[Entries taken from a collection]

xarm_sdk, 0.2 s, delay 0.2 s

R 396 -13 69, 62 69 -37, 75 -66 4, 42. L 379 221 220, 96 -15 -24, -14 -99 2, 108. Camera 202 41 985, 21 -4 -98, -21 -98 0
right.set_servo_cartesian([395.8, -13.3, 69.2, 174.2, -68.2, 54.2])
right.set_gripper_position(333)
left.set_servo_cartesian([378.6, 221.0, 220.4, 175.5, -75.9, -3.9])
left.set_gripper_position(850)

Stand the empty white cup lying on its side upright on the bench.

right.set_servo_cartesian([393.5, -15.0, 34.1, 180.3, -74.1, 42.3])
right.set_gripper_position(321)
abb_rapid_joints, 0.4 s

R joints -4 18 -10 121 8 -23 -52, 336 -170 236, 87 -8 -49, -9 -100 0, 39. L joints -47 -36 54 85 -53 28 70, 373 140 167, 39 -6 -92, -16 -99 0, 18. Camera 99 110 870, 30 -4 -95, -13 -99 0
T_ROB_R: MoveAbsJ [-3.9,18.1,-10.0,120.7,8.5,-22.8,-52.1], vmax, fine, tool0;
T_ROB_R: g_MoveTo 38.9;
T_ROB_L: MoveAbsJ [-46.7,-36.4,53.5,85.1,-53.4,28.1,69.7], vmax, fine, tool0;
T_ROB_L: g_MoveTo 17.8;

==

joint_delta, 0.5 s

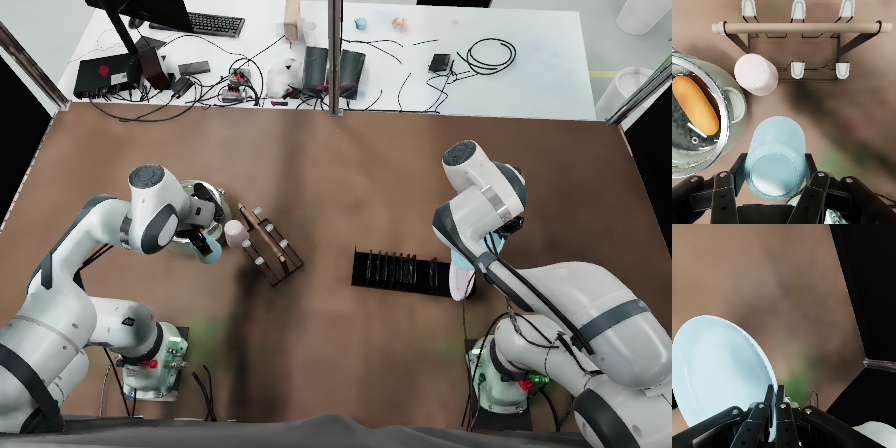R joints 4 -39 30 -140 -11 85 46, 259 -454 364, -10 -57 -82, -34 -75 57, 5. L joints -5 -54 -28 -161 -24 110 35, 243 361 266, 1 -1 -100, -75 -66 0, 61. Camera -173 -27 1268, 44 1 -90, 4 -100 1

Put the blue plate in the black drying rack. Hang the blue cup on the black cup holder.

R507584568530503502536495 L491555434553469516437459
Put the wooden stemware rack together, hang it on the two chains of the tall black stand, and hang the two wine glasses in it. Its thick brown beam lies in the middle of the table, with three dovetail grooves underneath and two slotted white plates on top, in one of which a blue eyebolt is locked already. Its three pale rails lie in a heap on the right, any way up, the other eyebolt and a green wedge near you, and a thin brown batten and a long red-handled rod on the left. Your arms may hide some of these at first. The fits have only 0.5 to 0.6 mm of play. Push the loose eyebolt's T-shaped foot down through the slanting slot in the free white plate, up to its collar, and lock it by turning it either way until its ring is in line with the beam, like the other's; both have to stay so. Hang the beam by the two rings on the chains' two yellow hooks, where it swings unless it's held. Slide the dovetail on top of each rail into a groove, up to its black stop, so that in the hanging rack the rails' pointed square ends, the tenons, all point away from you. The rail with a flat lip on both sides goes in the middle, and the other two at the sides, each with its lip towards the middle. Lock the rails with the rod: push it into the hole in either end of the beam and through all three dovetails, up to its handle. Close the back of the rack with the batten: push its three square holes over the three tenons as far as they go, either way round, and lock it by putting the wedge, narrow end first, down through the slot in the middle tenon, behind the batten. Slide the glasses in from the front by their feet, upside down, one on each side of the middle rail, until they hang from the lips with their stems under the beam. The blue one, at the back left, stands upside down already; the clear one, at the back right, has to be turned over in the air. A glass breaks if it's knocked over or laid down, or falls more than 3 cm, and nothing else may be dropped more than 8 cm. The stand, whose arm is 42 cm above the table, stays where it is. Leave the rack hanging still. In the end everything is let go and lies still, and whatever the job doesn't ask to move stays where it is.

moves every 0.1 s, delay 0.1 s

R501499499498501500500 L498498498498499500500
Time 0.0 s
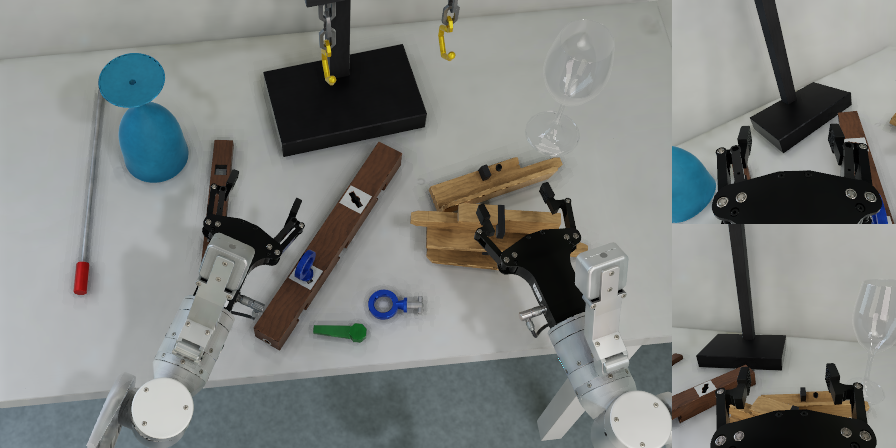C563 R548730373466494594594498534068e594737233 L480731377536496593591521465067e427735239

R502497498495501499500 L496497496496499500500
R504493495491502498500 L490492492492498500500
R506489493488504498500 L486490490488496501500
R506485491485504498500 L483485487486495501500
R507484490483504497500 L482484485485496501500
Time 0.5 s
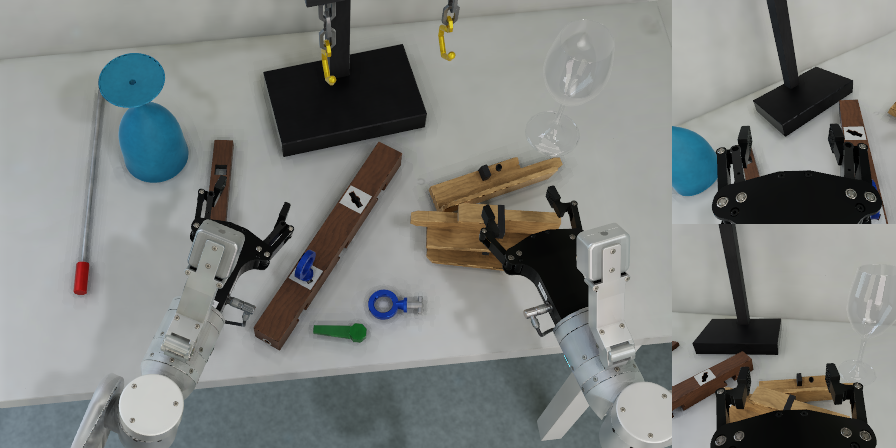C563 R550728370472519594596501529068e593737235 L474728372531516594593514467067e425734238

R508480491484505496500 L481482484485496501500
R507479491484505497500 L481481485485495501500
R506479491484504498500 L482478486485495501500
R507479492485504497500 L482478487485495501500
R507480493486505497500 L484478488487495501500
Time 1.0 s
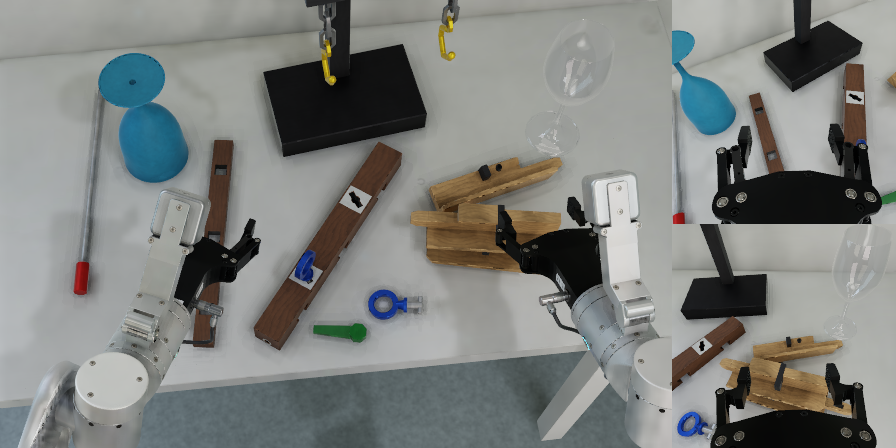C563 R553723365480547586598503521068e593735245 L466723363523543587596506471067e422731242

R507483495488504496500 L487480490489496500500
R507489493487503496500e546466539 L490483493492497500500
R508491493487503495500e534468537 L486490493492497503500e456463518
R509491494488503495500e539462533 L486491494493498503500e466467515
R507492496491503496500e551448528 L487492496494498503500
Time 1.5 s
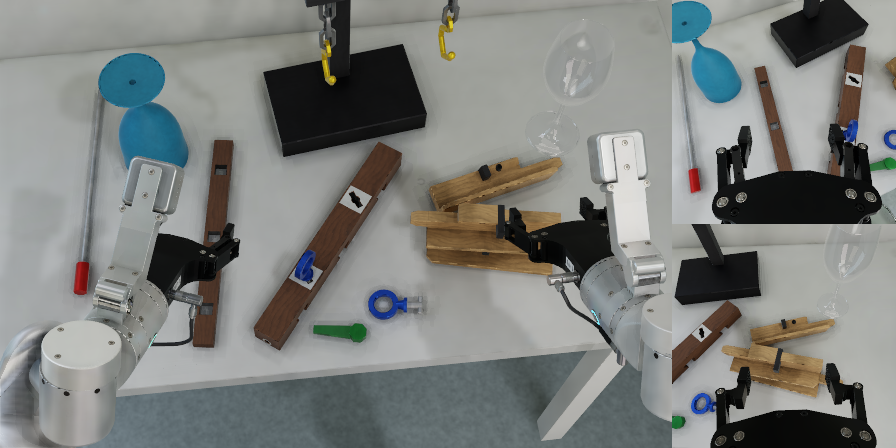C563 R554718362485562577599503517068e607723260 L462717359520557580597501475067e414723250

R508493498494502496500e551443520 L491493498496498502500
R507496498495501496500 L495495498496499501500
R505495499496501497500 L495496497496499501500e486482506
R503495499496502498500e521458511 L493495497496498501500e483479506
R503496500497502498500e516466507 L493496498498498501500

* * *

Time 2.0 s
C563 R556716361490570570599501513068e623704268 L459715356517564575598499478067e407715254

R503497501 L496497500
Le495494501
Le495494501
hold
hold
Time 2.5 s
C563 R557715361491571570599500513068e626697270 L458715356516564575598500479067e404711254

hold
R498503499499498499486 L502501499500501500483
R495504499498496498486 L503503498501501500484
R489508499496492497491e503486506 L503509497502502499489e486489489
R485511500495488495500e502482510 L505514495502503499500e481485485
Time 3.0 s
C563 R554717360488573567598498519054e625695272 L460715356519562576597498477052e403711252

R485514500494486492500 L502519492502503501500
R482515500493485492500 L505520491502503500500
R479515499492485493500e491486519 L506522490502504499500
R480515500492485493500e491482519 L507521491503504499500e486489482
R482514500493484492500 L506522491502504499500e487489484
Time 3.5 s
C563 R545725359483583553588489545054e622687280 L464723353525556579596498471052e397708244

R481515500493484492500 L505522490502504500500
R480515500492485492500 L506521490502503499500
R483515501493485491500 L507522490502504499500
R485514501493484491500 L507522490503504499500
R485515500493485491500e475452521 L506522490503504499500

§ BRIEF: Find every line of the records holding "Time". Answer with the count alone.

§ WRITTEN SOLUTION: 8